The graduate brain drain — half of the young people from Grimsby who get degrees have moved away by age 27 — has in the past been accepted and even encouraged, social and geographical mobility were seen as synonymous and an inevitable product of residential higher education. This is no longer the case and the first four words of the report read: “Stay local, go far.”

Labour might complain about lack of significant new money but they would be better advised to welcome a Tory conversion to social democracy, offering themselves as more natural and capable managers of the process of national equalisation. The people with the more justified complaint are Tory free marketeers, some of whom were indeed grumbling yesterday, and although there is plenty in the paper about harnessing the private sector to the social goals of levelling up there is not much about actual markets and price signals in the report. But Steve Baker and others on the free-market side will be relieved to learn that Michael Gove’s claim to be ushering in a new economic model for the UK is just a rhetorical flourish.

Rhetoric that could have been more central to the report is the potential marriage of levelling up and net zero. The natural home of the green industrial revolution are the ex-industrial, and still to some extent industrial, parts of the country that most need new purpose and wealth and are also perhaps the most sceptical about net zero, or at least most reluctant to carry its costs. And one neat little policy virtuous circle, that I did not see mentioned, could be an insulation task force (and skills bootcamp?) for the least well insulated housing stocks in the country which are heavily concentrated in poorer areas.

There was also only a passing mention of the possibilities for levelling up opened up by more professional people working mainly from home and therefore not basing themselves in London or other metropolitan centres, to the potential benefit of depressed places with cheap but spacious housing and nice views.

The white paper had relatively little new on education and training and rightly focused on the long tail of failure in primary and secondary schools (about one third of pupils effectively fail their GCSEs) with 55 Education Improvement Areas put in special measures. There is a potential contradiction between the concern with graduate retention in poorer areas and the announcement of free school sixth forms in such places which are usually a vehicle into higher education and away. The white paper also missed an opportunity to reassure the Further Education colleges that they are beloved by the Government not merely in rhetoric.

There is a tug of war going on between HE and FE as to who is best placed to deliver the desperately needed level 4 and 5 higher technical “missing middle” skills. The Institutes of Technology are meant to bring both sectors together to deliver those skills but the HE institutions tend to dominate. Technical skill delivery is too important to be hamstrung by institutional competition.

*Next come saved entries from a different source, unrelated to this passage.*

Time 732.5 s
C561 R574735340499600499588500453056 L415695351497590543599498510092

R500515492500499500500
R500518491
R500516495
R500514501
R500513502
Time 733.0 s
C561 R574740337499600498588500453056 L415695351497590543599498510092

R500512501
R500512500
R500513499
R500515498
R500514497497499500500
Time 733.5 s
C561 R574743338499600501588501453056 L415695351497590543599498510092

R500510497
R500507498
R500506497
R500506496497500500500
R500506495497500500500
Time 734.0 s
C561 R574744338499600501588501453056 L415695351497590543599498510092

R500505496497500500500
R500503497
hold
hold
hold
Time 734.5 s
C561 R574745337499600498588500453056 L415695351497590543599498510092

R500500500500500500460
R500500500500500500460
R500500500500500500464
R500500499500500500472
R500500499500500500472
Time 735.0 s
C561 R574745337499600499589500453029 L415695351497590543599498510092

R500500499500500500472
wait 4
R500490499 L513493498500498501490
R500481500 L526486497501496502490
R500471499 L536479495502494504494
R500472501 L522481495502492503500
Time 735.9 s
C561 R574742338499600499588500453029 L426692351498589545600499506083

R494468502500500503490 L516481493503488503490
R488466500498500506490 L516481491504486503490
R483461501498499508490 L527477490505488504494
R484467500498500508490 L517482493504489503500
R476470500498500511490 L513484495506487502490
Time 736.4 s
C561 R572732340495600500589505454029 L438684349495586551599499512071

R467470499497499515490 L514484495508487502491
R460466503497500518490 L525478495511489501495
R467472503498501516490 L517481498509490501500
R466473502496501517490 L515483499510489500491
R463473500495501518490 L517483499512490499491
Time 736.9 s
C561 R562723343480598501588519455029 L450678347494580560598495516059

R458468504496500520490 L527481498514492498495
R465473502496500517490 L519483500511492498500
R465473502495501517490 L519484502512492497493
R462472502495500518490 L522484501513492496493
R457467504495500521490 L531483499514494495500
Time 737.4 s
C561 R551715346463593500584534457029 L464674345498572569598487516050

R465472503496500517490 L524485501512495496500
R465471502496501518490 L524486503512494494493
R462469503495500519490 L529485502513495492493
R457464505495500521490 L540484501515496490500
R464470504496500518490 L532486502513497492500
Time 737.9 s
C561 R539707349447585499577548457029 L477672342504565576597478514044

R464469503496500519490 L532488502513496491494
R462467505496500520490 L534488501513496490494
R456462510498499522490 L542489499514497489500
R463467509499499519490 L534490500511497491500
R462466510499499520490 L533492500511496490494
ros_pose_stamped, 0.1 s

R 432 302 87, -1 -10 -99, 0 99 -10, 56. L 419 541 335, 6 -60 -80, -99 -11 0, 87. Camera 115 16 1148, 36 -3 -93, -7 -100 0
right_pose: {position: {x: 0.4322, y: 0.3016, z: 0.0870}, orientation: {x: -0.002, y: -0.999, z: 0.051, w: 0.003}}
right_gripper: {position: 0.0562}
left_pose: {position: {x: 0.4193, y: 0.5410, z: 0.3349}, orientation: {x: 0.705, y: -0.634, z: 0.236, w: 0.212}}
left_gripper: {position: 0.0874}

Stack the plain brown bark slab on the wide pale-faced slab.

The White Paper did a lot of pulling together of the multiple funding streams and initiatives that could reasonably be described as contributing to levelling up, but there is nothing wrong with reminding us of what is already out there, and even less wrong with promising to rationalise and simplify it. What might have been helpful, and might yet emerge from the consultation process, is some sense of the longer-term funding strategy for this enormously ambitious and long-term project after some of the pandemic related fiscal pressures are brought under control.

So we have analysis, targets, data, an institutional accountability framework, plenty of state funding for everything from free ports to R&D and obesity initiatives, even some Soviet style direction of civil service labour. There was surprisingly little about actual real businesses and the alchemy of how good jobs are created. But given how hard it is to shift deeply embedded economic patterns it makes more sense to focus on how the national and local state can use the levers it does have to pursue its 12 missions and hope the magic of the market and the spirit of the places that need levelling up can do the rest.